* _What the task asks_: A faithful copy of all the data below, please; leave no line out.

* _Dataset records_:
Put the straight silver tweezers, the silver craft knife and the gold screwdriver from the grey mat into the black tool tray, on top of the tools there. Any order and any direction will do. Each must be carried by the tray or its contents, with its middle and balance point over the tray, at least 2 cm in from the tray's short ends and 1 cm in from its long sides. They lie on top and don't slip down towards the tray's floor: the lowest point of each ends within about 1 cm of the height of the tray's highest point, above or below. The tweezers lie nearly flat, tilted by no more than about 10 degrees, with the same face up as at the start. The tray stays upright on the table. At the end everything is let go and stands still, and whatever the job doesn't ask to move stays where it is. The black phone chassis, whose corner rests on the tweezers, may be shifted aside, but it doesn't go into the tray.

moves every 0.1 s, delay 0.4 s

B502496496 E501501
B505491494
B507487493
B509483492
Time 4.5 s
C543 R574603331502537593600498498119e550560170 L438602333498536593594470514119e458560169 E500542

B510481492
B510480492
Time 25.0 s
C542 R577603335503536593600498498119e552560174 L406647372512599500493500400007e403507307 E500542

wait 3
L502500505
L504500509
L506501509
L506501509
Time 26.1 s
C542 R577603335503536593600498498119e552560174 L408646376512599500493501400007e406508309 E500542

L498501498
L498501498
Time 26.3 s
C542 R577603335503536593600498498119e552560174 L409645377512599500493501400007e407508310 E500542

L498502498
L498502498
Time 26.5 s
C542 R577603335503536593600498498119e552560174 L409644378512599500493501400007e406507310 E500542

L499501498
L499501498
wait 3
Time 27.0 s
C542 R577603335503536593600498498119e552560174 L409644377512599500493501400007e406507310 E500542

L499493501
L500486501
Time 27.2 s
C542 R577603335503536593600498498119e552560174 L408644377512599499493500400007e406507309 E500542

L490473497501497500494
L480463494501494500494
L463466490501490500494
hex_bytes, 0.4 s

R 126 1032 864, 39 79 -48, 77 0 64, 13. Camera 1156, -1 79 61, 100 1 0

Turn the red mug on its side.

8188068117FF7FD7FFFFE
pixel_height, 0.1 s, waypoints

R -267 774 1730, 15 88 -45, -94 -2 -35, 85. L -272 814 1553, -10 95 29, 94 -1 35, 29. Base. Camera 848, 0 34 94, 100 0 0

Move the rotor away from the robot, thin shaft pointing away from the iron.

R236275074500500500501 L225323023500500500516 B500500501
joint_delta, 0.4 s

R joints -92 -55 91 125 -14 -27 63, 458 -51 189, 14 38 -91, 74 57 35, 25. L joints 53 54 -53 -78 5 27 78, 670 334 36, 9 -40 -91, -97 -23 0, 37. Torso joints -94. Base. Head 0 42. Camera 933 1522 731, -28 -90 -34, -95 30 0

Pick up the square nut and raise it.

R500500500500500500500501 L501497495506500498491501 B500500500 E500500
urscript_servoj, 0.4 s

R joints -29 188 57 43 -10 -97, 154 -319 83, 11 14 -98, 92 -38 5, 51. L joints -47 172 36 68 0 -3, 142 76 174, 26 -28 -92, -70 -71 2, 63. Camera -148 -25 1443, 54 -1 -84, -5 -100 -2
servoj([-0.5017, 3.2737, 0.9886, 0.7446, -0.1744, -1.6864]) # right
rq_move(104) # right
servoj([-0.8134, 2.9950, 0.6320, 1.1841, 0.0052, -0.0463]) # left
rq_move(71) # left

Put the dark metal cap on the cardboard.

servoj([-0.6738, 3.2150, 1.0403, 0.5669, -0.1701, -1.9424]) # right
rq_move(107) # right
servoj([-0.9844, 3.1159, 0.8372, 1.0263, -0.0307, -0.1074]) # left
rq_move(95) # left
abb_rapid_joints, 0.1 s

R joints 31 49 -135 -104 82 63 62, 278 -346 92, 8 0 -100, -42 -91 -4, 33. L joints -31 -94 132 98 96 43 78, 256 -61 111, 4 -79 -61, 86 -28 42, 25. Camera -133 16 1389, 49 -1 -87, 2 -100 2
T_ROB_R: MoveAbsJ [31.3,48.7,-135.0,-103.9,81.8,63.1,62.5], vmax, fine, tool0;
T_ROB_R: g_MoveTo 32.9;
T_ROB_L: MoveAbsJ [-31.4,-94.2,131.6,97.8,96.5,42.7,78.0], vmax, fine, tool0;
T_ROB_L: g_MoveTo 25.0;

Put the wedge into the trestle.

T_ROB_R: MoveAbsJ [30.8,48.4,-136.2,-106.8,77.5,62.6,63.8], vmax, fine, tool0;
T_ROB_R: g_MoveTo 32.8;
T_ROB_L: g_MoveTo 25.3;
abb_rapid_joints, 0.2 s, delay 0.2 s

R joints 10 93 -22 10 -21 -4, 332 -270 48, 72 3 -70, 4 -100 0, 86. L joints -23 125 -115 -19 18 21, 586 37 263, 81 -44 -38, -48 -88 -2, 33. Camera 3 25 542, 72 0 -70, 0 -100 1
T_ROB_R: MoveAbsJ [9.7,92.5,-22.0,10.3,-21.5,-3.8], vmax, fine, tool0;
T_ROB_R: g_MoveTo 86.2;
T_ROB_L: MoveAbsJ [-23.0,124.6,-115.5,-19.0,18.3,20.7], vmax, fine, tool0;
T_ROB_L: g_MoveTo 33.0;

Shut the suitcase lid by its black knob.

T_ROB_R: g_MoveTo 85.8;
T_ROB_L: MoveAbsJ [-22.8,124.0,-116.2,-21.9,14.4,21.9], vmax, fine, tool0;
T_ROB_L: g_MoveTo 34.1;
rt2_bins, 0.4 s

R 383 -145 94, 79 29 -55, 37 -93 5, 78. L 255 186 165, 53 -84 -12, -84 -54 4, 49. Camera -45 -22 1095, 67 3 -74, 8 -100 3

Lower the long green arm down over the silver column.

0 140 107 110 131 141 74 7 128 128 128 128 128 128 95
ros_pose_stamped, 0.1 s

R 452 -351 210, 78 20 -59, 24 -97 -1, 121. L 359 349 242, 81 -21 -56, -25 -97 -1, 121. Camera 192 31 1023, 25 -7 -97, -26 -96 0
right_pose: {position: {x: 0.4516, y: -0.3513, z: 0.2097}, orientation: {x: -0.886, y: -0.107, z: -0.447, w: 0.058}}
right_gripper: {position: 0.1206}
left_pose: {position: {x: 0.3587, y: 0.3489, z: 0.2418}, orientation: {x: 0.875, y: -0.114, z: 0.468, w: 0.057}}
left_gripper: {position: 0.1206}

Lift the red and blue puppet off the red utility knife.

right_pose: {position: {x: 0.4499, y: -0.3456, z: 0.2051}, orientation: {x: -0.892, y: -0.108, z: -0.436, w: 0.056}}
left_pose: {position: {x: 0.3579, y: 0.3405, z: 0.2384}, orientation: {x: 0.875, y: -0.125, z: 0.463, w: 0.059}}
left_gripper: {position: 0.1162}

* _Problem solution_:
Put the straight silver tweezers, the silver craft knife and the gold screwdriver from the grey mat into the black tool tray, on top of the tools there. Any order and any direction will do. Each must be carried by the tray or its contents, with its middle and balance point over the tray, at least 2 cm in from the tray's short ends and 1 cm in from its long sides. They lie on top and don't slip down towards the tray's floor: the lowest point of each ends within about 1 cm of the height of the tray's highest point, above or below. The tweezers lie nearly flat, tilted by no more than about 10 degrees, with the same face up as at the start. The tray stays upright on the table. At the end everything is let go and stands still, and whatever the job doesn't ask to move stays where it is. The black phone chassis, whose corner rests on the tweezers, may be shifted aside, but it doesn't go into the tray.

moves every 0.1 s, delay 0.4 s

B502496496 E501501
B505491494
B507487493
B509483492
Time 4.5 s
C543 R574603331502537593600498498119e550560170 L438602333498536593594470514119e458560169 E500542

B510481492
B510480492
Time 25.0 s
C542 R577603335503536593600498498119e552560174 L406647372512599500493500400007e403507307 E500542

wait 3
L502500505
L504500509
L506501509
L506501509
Time 26.1 s
C542 R577603335503536593600498498119e552560174 L408646376512599500493501400007e406508309 E500542

L498501498
L498501498
Time 26.3 s
C542 R577603335503536593600498498119e552560174 L409645377512599500493501400007e407508310 E500542

L498502498
L498502498
Time 26.5 s
C542 R577603335503536593600498498119e552560174 L409644378512599500493501400007e406507310 E500542

L499501498
L499501498
wait 3
Time 27.0 s
C542 R577603335503536593600498498119e552560174 L409644377512599500493501400007e406507310 E500542

L499493501
L500486501
Time 27.2 s
C542 R577603335503536593600498498119e552560174 L408644377512599499493500400007e406507309 E500542

L490473497501497500494
L480463494501494500494
L463466490501490500494
hex_bytes, 0.4 s

R 126 1032 864, 39 79 -48, 77 0 64, 13. Camera 1156, -1 79 61, 100 1 0

Turn the red mug on its side.

8188068117FF7FD7FFFFE
pixel_height, 0.1 s, waypoints

R -267 774 1730, 15 88 -45, -94 -2 -35, 85. L -272 814 1553, -10 95 29, 94 -1 35, 29. Base. Camera 848, 0 34 94, 100 0 0

Move the rotor away from the robot, thin shaft pointing away from the iron.

R236275074500500500501 L225323023500500500516 B500500501
joint_delta, 0.4 s

R joints -92 -55 91 125 -14 -27 63, 458 -51 189, 14 38 -91, 74 57 35, 25. L joints 53 54 -53 -78 5 27 78, 670 334 36, 9 -40 -91, -97 -23 0, 37. Torso joints -94. Base. Head 0 42. Camera 933 1522 731, -28 -90 -34, -95 30 0

Pick up the square nut and raise it.

R500500500500500500500501 L501497495506500498491501 B500500500 E500500
urscript_servoj, 0.4 s

R joints -29 188 57 43 -10 -97, 154 -319 83, 11 14 -98, 92 -38 5, 51. L joints -47 172 36 68 0 -3, 142 76 174, 26 -28 -92, -70 -71 2, 63. Camera -148 -25 1443, 54 -1 -84, -5 -100 -2
servoj([-0.5017, 3.2737, 0.9886, 0.7446, -0.1744, -1.6864]) # right
rq_move(104) # right
servoj([-0.8134, 2.9950, 0.6320, 1.1841, 0.0052, -0.0463]) # left
rq_move(71) # left

Put the dark metal cap on the cardboard.

servoj([-0.6738, 3.2150, 1.0403, 0.5669, -0.1701, -1.9424]) # right
rq_move(107) # right
servoj([-0.9844, 3.1159, 0.8372, 1.0263, -0.0307, -0.1074]) # left
rq_move(95) # left
abb_rapid_joints, 0.1 s

R joints 31 49 -135 -104 82 63 62, 278 -346 92, 8 0 -100, -42 -91 -4, 33. L joints -31 -94 132 98 96 43 78, 256 -61 111, 4 -79 -61, 86 -28 42, 25. Camera -133 16 1389, 49 -1 -87, 2 -100 2
T_ROB_R: MoveAbsJ [31.3,48.7,-135.0,-103.9,81.8,63.1,62.5], vmax, fine, tool0;
T_ROB_R: g_MoveTo 32.9;
T_ROB_L: MoveAbsJ [-31.4,-94.2,131.6,97.8,96.5,42.7,78.0], vmax, fine, tool0;
T_ROB_L: g_MoveTo 25.0;

Put the wedge into the trestle.

T_ROB_R: MoveAbsJ [30.8,48.4,-136.2,-106.8,77.5,62.6,63.8], vmax, fine, tool0;
T_ROB_R: g_MoveTo 32.8;
T_ROB_L: g_MoveTo 25.3;
abb_rapid_joints, 0.2 s, delay 0.2 s

R joints 10 93 -22 10 -21 -4, 332 -270 48, 72 3 -70, 4 -100 0, 86. L joints -23 125 -115 -19 18 21, 586 37 263, 81 -44 -38, -48 -88 -2, 33. Camera 3 25 542, 72 0 -70, 0 -100 1
T_ROB_R: MoveAbsJ [9.7,92.5,-22.0,10.3,-21.5,-3.8], vmax, fine, tool0;
T_ROB_R: g_MoveTo 86.2;
T_ROB_L: MoveAbsJ [-23.0,124.6,-115.5,-19.0,18.3,20.7], vmax, fine, tool0;
T_ROB_L: g_MoveTo 33.0;

Shut the suitcase lid by its black knob.

T_ROB_R: g_MoveTo 85.8;
T_ROB_L: MoveAbsJ [-22.8,124.0,-116.2,-21.9,14.4,21.9], vmax, fine, tool0;
T_ROB_L: g_MoveTo 34.1;
rt2_bins, 0.4 s

R 383 -145 94, 79 29 -55, 37 -93 5, 78. L 255 186 165, 53 -84 -12, -84 -54 4, 49. Camera -45 -22 1095, 67 3 -74, 8 -100 3

Lower the long green arm down over the silver column.

0 140 107 110 131 141 74 7 128 128 128 128 128 128 95
ros_pose_stamped, 0.1 s

R 452 -351 210, 78 20 -59, 24 -97 -1, 121. L 359 349 242, 81 -21 -56, -25 -97 -1, 121. Camera 192 31 1023, 25 -7 -97, -26 -96 0
right_pose: {position: {x: 0.4516, y: -0.3513, z: 0.2097}, orientation: {x: -0.886, y: -0.107, z: -0.447, w: 0.058}}
right_gripper: {position: 0.1206}
left_pose: {position: {x: 0.3587, y: 0.3489, z: 0.2418}, orientation: {x: 0.875, y: -0.114, z: 0.468, w: 0.057}}
left_gripper: {position: 0.1206}

Lift the red and blue puppet off the red utility knife.

right_pose: {position: {x: 0.4499, y: -0.3456, z: 0.2051}, orientation: {x: -0.892, y: -0.108, z: -0.436, w: 0.056}}
left_pose: {position: {x: 0.3579, y: 0.3405, z: 0.2384}, orientation: {x: 0.875, y: -0.125, z: 0.463, w: 0.059}}
left_gripper: {position: 0.1162}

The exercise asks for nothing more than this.